Of course Richard was fretting over this choice of main course, by cooking something that Patrick had mentioned off-hand at the university, Richard hoped that said meal would be something sophisticated, yet everyday so that, afterwards, Patrick could simply remark “Oh, this is one of my absolute favourite dishes, how funny that it would also be one of yours Richard”. Thus making Richard go up in his boss’s estimations.

…but ‘hare in chocolate sauce’ would not have been Richard’s preferred main to cook for his boss who he wanted a promotion from, but there we go.

The door bell rings piercing Richard and Patricia’s separate reveries. It’s Antonio. Antonio is the first guest. Richard is annoyed by this, he wanted Patrick and Wendy to be the first to arrive. Antonio is carrying a bottle of wine wrapped in brown paper and also appears to be holding a single photograph. (‘oh how arty’ Richard thinks to himself bitterly).

(The photograph makes an appearance later in the evening-it is a polaroid of Patricia as a student attending an exhibition opening of some kind. She is not looking at the camera and is gazing almost wistfully around her. It is a beautiful image and Richard feels a pang of jealousy that Antonio was the one to witness this moment in real life and Richard was not.) 

Antonio quickly makes himself comfortable and immediately takes a seat at the dining room table. Richard thinks this a little rude, but I’m not really sure what else he expected Antonio to do. Patricia quickly brightens now that Antonio has arrived and they begin catching up, talking about exhibitions and movies they have recently seen and so on.

(A little note on the dining room furniture; the table is round and wide and is something that Patricia had picked up as a student, it is recognisably a 1960s design.

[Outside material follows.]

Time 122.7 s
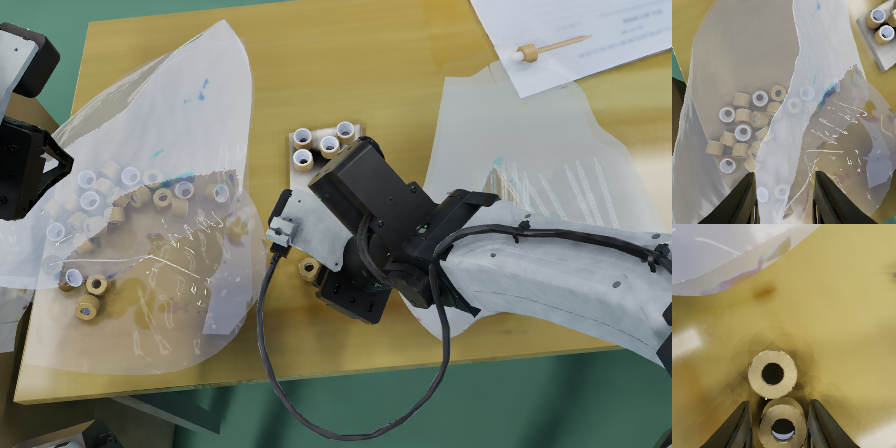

When Richard and Patricia first bought a house together, the table came along with Patricia and they decided to have 6 dining room chairs designed to go with table. Richard vaguely knew of someone who designed furniture and they ended up commissioning her – her name is Pauline Jacobs – to make the chairs mimicking the style of the table.) 

This evening was organised at very short notice so therefore, apart from Patrick and Wendy, (obviously) the other guests are just there to fill up numbers. If Richard had his way, Antonio would not be there and as for Pauline Jacobs, well, the couple were fairly indifferent to her presence as they didn’t know much about her apart from her work as a furniture designer.

There came another knock at the door. It was a rhythmic knock– how irritating, Patricia thought. Richard leapt up to answer it; Patricia and Antonio both sat at the table now and make no effort to be inclusive or get up and answer the door. Our next guests are Patrick (Richard’s esteemed boss) and his wife Wendy. They both look casual, but stylish. Richard immediately feels self-conscious that he’s made too much effort by wearing a suit…I mean, who wears a suit to their own dinner party?

Patrick holds out his hand for a vigorous handshake with Richard – who’s palms are sweating – and Wendy goes for the ‘continental’ kiss on each cheek. They politely remark that the food smells enticing (‘oh god the food!’ thinks Richard, remembering the potential horror of ‘hare in chocolate sauce’…) and proceed into the dining room to greet Patricia and Antonio.

The dinner party gets underway; everyone has a glass of wine in hand, and the pockets of conversation are forming; Richard and Patrick are talking academia and Wendy, Patricia and Antonio are talking about art, and precisely at this moment, the dining room chairs designed by Pauline Jacobs. But wait, where is Pauline? It has been almost an hour and she hasn’t arrived or phoned/texted to say she would be late…how odd. Richard remembers that she lives a little out of town, in quite a rural setting, maybe the trains are playing up or something. (‘unless she drives?’ Suddenly Richard realises how little he knows about our missing guest). Richard deliberates about serving dinner before Pauline has arrived, that would be rude, but it would also be rude to withhold the main course for too long as well. What to do.

Richard asks Patricia to phone Pauline, Patricia replies that she doesn’t have her number, only her email address. Could they email her? She probably wouldn’t see it in time. They decide to wait for another half an hour which would take them up to 8.30pm surviving on just pistachio nuts, olives and wine. It would be acceptable for them to start eating by that time even if Pauline has not arrived.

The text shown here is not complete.